The unification in 0.23.0 replaced all four with a single ImportManager that:

• Accepts imports from any source (user, auto, sealed, interop)
• Deduplicates by import path
• Tracks actual usage during code generation
• Emits only imports that are referenced in the output

The refactoring touched 12 files and required updating every code path that previously used one of the four systems. The result was a net reduction of ~400 lines of code and elimination of an entire class of "duplicate import" and "unused import" bugs.

The 22x Performance Gain

The compilation performance story (covered in detail in the companion post) is also a reliability story. The file-at-a-time transpilation model was not just slow -- it was fragile. Each file's analysis was an independent computation, and if two files in the same package inferred slightly different metadata for a shared type (due to different analysis orderings or cache states), the generated Go files could be inconsistent.

Batch transpilation eliminated this class of bugs entirely by ensuring all files in a package see the same analysis result.

What Makes Transpiler Bugs Unique

Transpiler bugs differ from traditional compiler bugs in one important way: the error message comes from the wrong compiler.

When GALA generates incorrect Go code, the error is reported by the Go compiler -- not GALA. The user sees a Go error pointing at generated code they did not write. The mental model required to debug this ("GALA generated wrong Go, which means my GALA source triggered an edge case in the type inference engine") is harder than debugging a direct compiler error.

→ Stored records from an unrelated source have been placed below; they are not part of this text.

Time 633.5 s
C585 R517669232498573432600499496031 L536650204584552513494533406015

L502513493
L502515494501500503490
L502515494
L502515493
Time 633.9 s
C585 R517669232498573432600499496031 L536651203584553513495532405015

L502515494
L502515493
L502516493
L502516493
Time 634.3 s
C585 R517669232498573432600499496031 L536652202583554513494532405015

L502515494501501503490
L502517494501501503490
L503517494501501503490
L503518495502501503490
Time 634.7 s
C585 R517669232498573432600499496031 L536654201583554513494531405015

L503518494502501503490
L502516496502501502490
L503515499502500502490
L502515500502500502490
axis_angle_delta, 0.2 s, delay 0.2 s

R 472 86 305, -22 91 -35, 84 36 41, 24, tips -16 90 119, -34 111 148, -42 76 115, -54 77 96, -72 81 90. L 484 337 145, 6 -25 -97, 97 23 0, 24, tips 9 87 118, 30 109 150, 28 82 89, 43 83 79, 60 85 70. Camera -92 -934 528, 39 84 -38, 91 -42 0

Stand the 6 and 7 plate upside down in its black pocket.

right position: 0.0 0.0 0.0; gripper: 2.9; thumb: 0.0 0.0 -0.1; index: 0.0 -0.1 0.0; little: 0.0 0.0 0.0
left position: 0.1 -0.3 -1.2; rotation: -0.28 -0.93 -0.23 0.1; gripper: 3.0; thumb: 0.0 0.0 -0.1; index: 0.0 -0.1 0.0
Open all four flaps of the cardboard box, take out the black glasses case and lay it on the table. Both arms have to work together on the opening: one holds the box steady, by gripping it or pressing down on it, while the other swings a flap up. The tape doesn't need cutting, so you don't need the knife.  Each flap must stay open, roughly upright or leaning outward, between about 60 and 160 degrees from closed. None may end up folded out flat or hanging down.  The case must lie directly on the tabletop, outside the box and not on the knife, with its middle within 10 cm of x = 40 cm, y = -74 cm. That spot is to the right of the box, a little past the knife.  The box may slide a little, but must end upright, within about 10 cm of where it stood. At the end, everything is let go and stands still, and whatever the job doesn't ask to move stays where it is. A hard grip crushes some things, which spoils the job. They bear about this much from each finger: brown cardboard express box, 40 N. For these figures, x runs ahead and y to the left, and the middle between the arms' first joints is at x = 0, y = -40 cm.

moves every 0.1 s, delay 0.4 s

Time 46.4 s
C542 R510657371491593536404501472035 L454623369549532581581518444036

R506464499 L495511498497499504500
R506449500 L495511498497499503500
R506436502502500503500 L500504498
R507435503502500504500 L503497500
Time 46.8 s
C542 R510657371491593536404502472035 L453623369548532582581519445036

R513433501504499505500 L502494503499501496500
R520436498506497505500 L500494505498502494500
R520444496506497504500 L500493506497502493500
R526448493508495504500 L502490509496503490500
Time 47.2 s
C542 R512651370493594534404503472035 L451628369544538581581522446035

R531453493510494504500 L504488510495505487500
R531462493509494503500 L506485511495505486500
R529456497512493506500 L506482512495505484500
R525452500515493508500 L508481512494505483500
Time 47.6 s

This is why GALA invests heavily in catching bugs before code generation. The metadata validation pass, the type inference regression suite, and the compilation gate test all exist to ensure that if something goes wrong, it fails in the GALA transpiler with a GALA-level error message, not in the Go compiler with a cryptic message about generated code.

Current State

As of version 0.25.2:

• 216 verification examples compile and produce correct output
• 14 type inference regression cases guard against known failure modes
• Full CI on Linux and Windows catches platform-specific issues
• Metadata validation available for development builds
• Zero known open bugs in the type inference engine (though new ones will certainly appear as usage grows)

The transpiler is not done. Complex generic type inference across package boundaries still has rough edges. The interaction between Go's type system and GALA's sealed types occasionally produces surprising results. But the testing infrastructure means that when bugs appear, they are caught quickly, fixed with a regression test, and stay fixed.

Try It

The GALA playground is at https://gala-playground.fly.dev. For local development:

gala build ./...
gala test ./...

If you find a bug, the best report is a minimal .gala file that fails to compile or produces wrong output. That becomes a regression test, and regression tests are how transpilers get reliable.